Hi - thanks to everyone for their responses.
A couple of extra pieces of data which should help me optimise -
documents are very rarely updated once in the index, and I can throw
away index data older than 7 days.
So, based on advice from Mike and Walter, it seems my best option
will be to have seven separate indices. 6 indices will never change
and hold data from the six previous days. One index will change and
will hold data from the current day. Deletions and updates will be
handled by effectively storing a revocation list in the mutable index.
In this way, I will only need to perform Solr commits (yes, I did
mean Solr commits rather than database commits below - my apologies)
on the current day's index, and closing and opening new searchers for
these commits shouldn't be as painful as it is currently.
To do this, I need to work out how to do the following:
- parallel multi search through Solr
- move to a new index on a scheduled basis (probably commit and
optimise the index at this point)
- ideally, properly warm new searchers in the background to further
improve search performance on the changing index
Does that sound like a reasonable strategy in general, and has anyone
got advice on the specific points I raise above?
Thanks,
James
On 12 Feb 2008, at 11:45, Mike Klaas wrote:
On 11-Feb-08, at 11:38 PM, James Brady wrote:
Hello,
I'm looking for some configuration guidance to help improve
performance of my application, which tends to do a lot more
indexing than searching.
At present, it needs to index around two documents / sec - a
document being the stripped content of a webpage. However,
performance was so poor that I've had to disable indexing of the
webpage content as an emergency measure. In addition, some search
queries take an inordinate length of time - regularly over 60
seconds.
This is running on a medium sized EC2 instance (2 x 2GHz Opterons
and 8GB RAM), and there's not too much else going on on the box.
In total, there are about 1.5m documents in the index.
I'm using a fairly standard configuration - the things I've tried
changing so far have been parameters like maxMergeDocs,
mergeFactor and the autoCommit options. I'm only using the
StandardRequestHandler, no faceting. I have a scheduled task
causing a database commit every 15 seconds.
By "database commit" do you mean "solr commit"? If so, that is far
too frequent if you are sorting on big fields.
I use Solr to serve queries for ~10m docs on a medium size EC2
instance.
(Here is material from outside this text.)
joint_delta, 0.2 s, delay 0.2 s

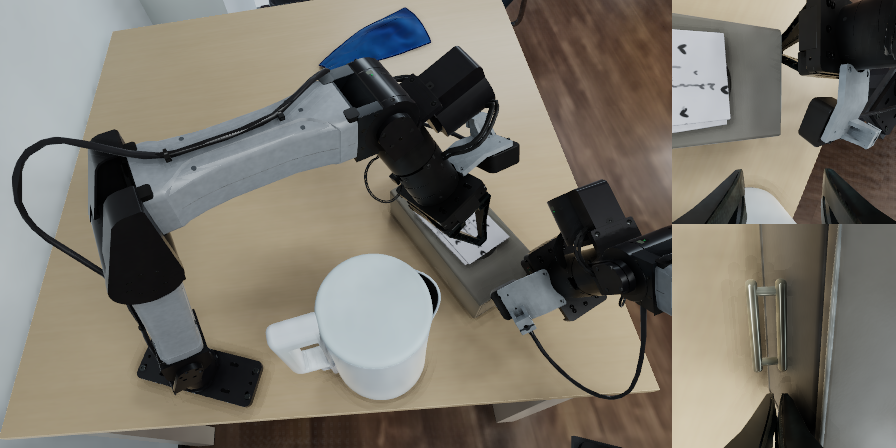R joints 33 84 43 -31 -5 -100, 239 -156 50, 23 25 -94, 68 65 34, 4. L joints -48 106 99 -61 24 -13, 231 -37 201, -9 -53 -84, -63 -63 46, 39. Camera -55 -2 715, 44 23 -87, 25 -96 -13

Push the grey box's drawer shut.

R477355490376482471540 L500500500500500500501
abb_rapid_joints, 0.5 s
This is an optimized configuration where highlighting is
broken off into a separate index, and load balanced into two
subindices of 5m docs a piece. I do a good deal of faceting but no
sorting. The only reason that this is possible is that the index
is only updated every few days.
On another box we have a several hundred thousand document index
which is updated relatively frequently (autocommit time: 20s).
These are merged with the static-er index to create an illusion of
real-time index updates.
When lucene supports efficient, reopen()able fieldcache upates,
this situation might improve, but the above architecture would
still probably be better. Note that the second index can be on the
same machine.
-Mike